Friday, June 16, 2023

A useful series on "Saving the News from Big Tech"

 

Cory Doctorow and the Electronic Frontier Foundation have published a five-part series with that title.  Mr. Doctorow examines how Big Tech has come to dominate the news and social media, and offers suggestions as to how to turn that around.  They may not be practical if Big Tech decides to steamroller them, but they also offer ways we can limit our interaction with such propaganda.

The five articles are, in order:


Saving the News From Big Tech

To Save the News, We Must Ban Surveillance Advertising

To Save the News, We Need an End-to-End Web


I don't necessarily agree with all of Mr. Doctorow's suggestions, but I think he offers an excellent overview of current problems and how we can approach them.  Given that Big Tech is going to dominate coverage of our next Presidential election, and influence millions of voters, it's surely not a bad idea to start thinking already about how to counter their propaganda.

Recommended reading.

Peter


4 comments:

Old NFO said...

Lot of 'wishing' there, and it would be one option. Reality? I doubt it, it would 'cost' Big Tech too much money/influence.

Anonymous said...

A monopoly is like a patent, where a legislature declares only a certain entity may supply a product or service. Examples of monopolies include: fresh water delivered in pipes in the ground, sewage removed in pipes, electricity delivered by wires on poles, fiber data cables buried and hung in road right of ways, zoning and permits and codes for data center buildings, radio broadcast licenses, anything related to the electronic transfer of money. In every detail required to produce news the legislators, not the Big Tech companies, create regulatory environments which harm small competitors, and coalesce the communications industry into a few big players. Radio broadcast licenses contain an anti-first-amendment veto for content not being 'in the public interest', which means whatever the regulator says it means.

Did splitting up AT&T into baby bells create new forms of telephones which competed? Did hassling Microsoft create new forms of web browsing? Does the entire EFF contain no lawyers who studied the history and track record of those monopolistic public policies? No, the EFF knows better; it's been taken over by liberals and now writes propaganda for the regime.

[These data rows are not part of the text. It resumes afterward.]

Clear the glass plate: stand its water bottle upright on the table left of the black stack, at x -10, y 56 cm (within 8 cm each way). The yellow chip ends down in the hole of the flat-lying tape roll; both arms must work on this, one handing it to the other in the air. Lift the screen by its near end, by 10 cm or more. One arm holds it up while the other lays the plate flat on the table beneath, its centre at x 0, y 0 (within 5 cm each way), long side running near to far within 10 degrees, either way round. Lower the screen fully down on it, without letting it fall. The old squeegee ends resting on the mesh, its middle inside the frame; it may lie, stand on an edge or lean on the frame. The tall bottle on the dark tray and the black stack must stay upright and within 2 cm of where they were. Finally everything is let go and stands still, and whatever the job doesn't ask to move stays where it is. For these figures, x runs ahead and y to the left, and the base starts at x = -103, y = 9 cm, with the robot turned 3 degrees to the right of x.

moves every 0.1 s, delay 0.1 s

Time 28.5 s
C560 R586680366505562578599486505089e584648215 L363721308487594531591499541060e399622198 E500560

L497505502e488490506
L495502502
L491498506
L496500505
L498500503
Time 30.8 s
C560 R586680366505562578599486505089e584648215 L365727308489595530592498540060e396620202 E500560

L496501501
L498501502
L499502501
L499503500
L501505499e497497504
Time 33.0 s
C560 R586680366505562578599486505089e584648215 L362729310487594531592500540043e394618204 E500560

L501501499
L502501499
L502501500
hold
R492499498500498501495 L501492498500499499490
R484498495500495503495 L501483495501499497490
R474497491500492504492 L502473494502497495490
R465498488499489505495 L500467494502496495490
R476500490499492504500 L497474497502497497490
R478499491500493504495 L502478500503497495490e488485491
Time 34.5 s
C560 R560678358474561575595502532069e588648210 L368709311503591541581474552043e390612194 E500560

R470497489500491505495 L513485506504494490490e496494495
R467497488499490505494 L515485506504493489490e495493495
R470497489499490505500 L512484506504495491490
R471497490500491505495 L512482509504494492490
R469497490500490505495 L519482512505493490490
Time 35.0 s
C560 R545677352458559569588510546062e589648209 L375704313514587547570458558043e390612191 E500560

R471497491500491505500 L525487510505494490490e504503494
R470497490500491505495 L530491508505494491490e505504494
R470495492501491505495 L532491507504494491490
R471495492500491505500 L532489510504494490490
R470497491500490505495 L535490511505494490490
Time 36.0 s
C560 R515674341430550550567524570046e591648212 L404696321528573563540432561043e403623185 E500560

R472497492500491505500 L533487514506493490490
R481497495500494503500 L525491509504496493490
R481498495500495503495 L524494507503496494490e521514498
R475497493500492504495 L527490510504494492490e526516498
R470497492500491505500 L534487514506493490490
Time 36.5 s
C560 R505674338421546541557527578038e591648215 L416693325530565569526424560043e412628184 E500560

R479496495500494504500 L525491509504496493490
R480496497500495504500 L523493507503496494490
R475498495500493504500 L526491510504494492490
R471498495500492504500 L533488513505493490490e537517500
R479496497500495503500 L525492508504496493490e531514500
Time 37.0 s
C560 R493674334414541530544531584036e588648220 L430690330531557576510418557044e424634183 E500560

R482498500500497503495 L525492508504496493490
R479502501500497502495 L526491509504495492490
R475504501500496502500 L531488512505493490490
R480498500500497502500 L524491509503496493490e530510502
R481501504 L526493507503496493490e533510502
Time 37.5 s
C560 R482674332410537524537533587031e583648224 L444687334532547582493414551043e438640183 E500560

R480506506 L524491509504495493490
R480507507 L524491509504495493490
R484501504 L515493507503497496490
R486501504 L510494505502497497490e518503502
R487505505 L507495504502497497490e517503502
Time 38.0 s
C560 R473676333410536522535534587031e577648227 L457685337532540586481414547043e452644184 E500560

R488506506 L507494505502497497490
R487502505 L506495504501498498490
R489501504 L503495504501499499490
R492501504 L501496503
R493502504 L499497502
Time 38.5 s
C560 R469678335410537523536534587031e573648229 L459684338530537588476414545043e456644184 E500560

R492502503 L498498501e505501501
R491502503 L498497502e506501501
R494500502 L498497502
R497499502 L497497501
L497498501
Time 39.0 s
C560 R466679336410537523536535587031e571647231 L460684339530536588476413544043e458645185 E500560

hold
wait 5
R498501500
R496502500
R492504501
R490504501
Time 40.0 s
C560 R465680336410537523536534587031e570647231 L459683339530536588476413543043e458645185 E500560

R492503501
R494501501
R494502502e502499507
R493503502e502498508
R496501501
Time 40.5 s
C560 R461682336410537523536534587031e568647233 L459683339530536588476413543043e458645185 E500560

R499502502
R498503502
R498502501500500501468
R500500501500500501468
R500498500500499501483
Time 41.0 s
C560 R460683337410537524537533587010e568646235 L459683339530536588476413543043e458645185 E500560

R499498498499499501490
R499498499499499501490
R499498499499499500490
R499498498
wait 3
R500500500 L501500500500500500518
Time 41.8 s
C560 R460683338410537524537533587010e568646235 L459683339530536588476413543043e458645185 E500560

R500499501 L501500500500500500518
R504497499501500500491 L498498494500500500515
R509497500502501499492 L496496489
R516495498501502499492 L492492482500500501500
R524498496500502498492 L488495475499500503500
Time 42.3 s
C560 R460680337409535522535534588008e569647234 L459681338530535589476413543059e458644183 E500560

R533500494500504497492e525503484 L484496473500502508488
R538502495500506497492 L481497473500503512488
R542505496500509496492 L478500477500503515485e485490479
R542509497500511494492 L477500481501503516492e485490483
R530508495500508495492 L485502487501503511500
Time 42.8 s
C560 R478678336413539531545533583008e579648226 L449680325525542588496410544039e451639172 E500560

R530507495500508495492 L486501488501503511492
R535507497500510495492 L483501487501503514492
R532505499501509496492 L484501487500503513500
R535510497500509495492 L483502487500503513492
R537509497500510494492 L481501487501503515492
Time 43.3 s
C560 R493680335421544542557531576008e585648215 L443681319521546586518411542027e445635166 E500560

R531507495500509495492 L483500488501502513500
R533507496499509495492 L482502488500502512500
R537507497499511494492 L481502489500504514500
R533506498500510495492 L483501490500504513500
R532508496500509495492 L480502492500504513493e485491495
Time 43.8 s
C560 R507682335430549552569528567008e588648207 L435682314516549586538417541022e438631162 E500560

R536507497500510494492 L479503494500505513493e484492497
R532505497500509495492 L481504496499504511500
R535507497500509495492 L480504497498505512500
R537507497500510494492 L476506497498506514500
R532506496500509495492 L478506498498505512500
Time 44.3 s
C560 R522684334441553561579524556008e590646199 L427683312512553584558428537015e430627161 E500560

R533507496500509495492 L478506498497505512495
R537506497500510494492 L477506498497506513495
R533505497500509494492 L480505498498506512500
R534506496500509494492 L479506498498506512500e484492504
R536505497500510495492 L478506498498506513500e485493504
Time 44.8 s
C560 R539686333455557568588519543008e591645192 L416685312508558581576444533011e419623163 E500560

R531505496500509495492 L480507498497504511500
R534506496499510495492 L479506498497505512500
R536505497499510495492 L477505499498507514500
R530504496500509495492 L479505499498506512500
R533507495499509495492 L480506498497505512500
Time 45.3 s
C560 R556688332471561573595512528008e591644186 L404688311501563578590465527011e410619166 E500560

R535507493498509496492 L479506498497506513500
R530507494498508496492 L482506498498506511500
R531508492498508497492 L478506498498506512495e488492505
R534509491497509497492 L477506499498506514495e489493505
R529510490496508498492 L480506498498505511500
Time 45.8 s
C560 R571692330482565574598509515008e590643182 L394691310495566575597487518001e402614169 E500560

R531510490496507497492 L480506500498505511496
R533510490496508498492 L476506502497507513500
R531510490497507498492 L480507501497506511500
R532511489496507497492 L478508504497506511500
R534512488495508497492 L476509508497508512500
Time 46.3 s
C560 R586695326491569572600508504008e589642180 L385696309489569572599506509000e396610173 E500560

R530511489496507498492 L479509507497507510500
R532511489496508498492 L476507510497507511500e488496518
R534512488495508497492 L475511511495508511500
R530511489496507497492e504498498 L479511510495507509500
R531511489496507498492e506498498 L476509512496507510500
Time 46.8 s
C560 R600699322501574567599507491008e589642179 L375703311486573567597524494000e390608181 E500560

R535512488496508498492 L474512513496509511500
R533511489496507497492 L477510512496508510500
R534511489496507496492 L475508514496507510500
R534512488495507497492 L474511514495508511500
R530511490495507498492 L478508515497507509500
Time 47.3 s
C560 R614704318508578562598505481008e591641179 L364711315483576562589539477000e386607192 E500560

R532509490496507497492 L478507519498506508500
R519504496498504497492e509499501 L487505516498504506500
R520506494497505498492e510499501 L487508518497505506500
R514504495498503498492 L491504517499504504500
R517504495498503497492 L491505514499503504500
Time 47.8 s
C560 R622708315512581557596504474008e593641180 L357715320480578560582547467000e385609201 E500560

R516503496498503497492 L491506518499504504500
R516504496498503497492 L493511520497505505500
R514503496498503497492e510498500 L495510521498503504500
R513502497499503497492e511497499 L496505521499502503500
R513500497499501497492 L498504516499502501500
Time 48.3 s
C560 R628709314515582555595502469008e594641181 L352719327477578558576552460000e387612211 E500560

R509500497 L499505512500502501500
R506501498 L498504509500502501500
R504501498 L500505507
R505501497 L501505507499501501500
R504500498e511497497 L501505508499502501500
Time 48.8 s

The conclusion of this series is 'you must give up more control to government'.

Anonymous said...

For at least ten years my question has been, " who's the master?" Are lefty/Democrats giving media marching orders, are they simply "fellow travelers ", or is BIG MEDIA calling the shots, for the politicians? Neither is working for the taxpayers, that much is clear...

Jonathan Bennett said...

Doctorow is a fascinating fellow. (And the EFF for that matter). Some of his ideas I vehemently disagree with. And sometimes he's great, addressing important issues with insight.

Yes, it's normal to agree and disagree depending on the issue, but Doctorow manages to embody the extremes more than most others.